I used to live near a train station. It was like a 3min walk and the train would get you to the next stop, Balham, which was a few km away in exactly 4mins. Balham had a much wider range of resturant choices than where I lived and I noticed the all the food discovery apps would never recommend food from there because they all worked by drawing some radius around my location to present me with options. But I could catch the train and get to Balham quicker than I could get to a lot of the places inside the radius. Then I thought it would be neat if you could accurately search for restarants by time instead of some arbitrary radius. The truth is, we're more worried about how long it takes to get somewhere than how far it is physically. As I learnt, you can get a lot further in London in a shorter time than you probably think.

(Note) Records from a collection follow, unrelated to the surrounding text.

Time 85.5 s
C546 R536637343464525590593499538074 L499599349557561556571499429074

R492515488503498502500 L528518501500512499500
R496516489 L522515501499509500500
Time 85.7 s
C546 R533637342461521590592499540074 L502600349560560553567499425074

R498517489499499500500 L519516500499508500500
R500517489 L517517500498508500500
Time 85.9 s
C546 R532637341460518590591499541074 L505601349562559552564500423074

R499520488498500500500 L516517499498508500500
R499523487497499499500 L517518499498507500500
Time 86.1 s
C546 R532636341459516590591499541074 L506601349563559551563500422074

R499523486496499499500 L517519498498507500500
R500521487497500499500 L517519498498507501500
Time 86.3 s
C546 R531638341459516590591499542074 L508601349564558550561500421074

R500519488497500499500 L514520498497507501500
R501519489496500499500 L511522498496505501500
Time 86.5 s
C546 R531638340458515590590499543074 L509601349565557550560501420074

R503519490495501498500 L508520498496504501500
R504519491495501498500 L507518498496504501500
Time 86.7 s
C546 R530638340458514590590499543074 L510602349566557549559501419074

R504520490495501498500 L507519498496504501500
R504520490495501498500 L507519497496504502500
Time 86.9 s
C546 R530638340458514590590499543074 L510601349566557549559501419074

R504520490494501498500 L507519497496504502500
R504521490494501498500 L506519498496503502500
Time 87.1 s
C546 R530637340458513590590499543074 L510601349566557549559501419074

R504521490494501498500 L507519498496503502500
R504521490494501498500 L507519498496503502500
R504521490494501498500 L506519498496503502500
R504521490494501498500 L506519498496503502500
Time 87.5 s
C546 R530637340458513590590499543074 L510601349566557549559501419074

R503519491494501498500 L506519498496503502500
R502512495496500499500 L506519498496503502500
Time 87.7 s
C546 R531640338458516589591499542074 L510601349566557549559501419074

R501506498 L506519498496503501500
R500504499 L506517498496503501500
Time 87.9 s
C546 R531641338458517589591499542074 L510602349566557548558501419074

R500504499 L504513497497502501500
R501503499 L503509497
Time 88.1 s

So back in 2014 I built Wisky (Dont ask. Terrible name, I know). The first step was building a graph of London. That meant collecting all bus, tube and train routes throughout London, including geolocation information and changeover time. It took a while but I managed to get all of this from TFL and compile it.

Next I needed similar restaurant information. Reliable ratings, geolocation, cuisine type and the rest. Foursquare was great for that sort of information and they even had an API.. so I scraped it.. frequently. I had to find a way to do it without hitting rate limits. Post for another time maybe ?

After adding all this data to a single graph correctly (hopefully), the algorithm to bring it all together Dijkstra for shortest paths. Solving the exact problem I had. Now I could pretty accurately tell how far I could get in a certain about of time in all directions from a location. You initiate the search by adding the users location to the graph, doing a spatial search for the stations/stops and restuarants immediately around and adding temporary edges to those nodes. From there its all dijkstra.

There were a few interesting problems I came across while building Wisky. Like, what results do you serve at night time when Londons public transport is a different graph almost entirely (I didn't solve this one).. or what you do with users spelling mistakes because 0 results due of a typo is not really good enough. .. or how much of the that time a user searches by are they willing to walk. The list goes on.

I decided to sunset the app, for now at least, due to the amount of maintenance it required versus the amount of usage it got. Ultimately I feel like I achieved what wanted to. Learnt a lot about graphs, London and found some places I otherwise probably wouldn't have. The code is still there, maybe one day I'll put back together.